陸節只覺莫名其妙,嘀咕道:「不就是一袋金葉子,至於這麼緊張麼?」
想了想,還是不能放任蕭風望出事,否則下個月的賞錢誰來發?
除卻朝廷發的三瓜兩棗,整個驍翎司之所以能成為一柄令人聞風喪膽的利刃,全靠蕭風望一個人養著。
陸節忍辱負重,只好又鑽回狗洞裡。
……
不止東宮,整個皇宮的守衛都比往常嚴密了數倍。
蕭風望蹲在樹上,指節抵在唇邊吹了聲口哨。
一條深色的獒犬藏在夜色里,狂奔到樹下,圍著樹轉了幾圈。
「汪!」此前旺財被陛下召進宮守著梁成徹,倒是有了用處。
蕭風望望著它,朝東宮打了個手勢,低聲道:「快去。」
旺財撒腿就朝東宮跑去。
一炷香後,旺財回來了,口中還叼著一塊雪白的布料。
蕭風望擰眉去扯,旺財死死咬著不肯給他,甚至試圖往肚子下面藏。
男人耐心見底,一巴掌拍在獒犬腦袋上,「蠢狗,鬆開。
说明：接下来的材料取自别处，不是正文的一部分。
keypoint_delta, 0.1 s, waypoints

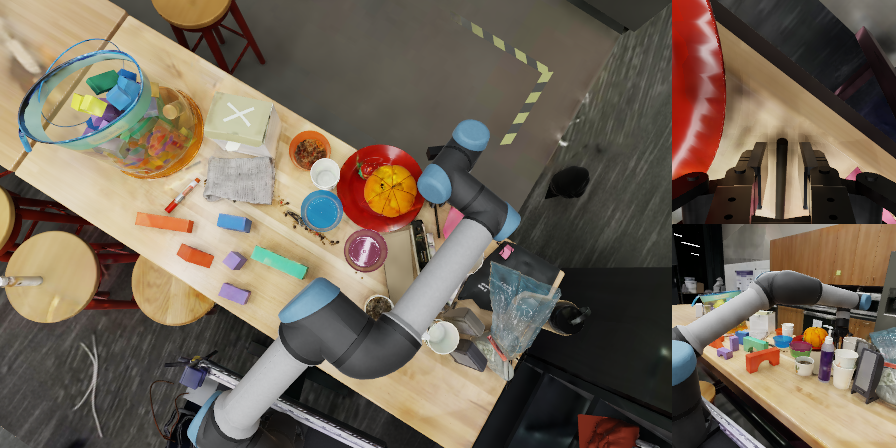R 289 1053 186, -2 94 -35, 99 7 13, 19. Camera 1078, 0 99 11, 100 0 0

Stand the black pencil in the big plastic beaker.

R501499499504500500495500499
」
旺財不甘地鬆了口。
蕭風望掌心捏著那塊雪白的布料,眸光頓了頓。
這不是那塊被他洗得褪了色的水紅色衣角,而是謝枕雲的……足衣。
他看了旺財一眼,一腳踹過去。
「蠢狗,是你的嗎你就偷過來?」
蕭風望一邊惡狠狠與獒犬對峙,一邊面無表情將足衣塞進衣襟里貼身藏好。
「汪!」旺財兇狠地叫喚一聲,獸瞳盯著男人衣襟處漏出來的雪白一角。
野狗之間絕無可能共享,每一根骨頭裡都刻滿了獨占欲。
蕭風望也一樣。
他將不慎露在外面的雪白一角完全塞進懷裡,不再理會示威的獒犬,沿著過來的路,與跟上來的陸節匯合。
「老大,找到東西了麼?」陸節壓低聲音問。
「沒有。」蕭風望道。
「那你跑回來是——」陸節百思不得其解。
「你別管。」蕭風望耐人尋味地掃他一眼,哼著小曲翻出了皇宮。
陸節只覺莫名,男人嘴角得意的弧度是如此礙眼。
他一邊鑽狗洞,一邊氣憤地在心底唾罵。
若不是大晚上視野不明,蕭風望也得和他一塊鑽狗洞,有什麼好得意的?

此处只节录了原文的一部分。